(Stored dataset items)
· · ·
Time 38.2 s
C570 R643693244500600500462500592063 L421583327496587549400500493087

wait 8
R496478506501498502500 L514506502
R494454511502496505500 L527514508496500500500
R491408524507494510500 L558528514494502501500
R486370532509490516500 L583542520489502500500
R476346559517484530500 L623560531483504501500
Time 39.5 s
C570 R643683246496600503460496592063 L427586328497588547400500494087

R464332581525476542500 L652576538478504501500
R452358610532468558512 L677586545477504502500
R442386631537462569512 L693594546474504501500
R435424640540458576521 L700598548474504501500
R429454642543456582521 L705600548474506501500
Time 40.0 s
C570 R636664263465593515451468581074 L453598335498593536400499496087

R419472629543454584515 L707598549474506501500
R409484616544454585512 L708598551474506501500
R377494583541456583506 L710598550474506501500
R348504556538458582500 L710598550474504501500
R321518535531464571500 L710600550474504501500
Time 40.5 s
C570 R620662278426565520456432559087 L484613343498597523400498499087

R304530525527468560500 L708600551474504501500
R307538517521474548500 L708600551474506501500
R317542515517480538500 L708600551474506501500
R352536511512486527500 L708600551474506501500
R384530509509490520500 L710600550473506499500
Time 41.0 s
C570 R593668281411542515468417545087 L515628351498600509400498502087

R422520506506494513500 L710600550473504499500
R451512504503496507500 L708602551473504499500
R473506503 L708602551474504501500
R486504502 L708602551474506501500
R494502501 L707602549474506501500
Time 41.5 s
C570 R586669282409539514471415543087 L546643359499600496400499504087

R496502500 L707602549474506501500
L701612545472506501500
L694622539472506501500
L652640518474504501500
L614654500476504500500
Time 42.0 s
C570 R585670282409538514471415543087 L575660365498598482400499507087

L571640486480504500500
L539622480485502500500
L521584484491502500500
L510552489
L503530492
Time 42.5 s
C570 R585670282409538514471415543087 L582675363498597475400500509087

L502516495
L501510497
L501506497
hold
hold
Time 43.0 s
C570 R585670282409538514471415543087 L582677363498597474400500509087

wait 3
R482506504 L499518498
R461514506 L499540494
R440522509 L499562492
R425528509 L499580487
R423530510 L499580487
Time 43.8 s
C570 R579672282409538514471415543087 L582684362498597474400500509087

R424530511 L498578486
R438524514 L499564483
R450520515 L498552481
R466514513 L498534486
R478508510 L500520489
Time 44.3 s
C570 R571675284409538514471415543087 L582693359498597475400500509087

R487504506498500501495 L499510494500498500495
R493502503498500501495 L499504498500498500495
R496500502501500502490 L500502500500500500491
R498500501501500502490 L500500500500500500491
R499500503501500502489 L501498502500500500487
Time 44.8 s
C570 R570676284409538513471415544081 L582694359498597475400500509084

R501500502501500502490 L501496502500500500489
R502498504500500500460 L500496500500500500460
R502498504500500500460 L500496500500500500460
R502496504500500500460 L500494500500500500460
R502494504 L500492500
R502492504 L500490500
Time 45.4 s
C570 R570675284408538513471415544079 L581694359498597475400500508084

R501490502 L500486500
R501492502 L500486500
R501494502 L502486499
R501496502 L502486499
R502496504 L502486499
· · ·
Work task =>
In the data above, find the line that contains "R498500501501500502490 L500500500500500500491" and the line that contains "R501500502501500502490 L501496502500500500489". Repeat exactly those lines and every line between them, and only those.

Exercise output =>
R498500501501500502490 L500500500500500500491
R499500503501500502489 L501498502500500500487
Time 44.8 s
C570 R570676284409538513471415544081 L582694359498597475400500509084

R501500502501500502490 L501496502500500500489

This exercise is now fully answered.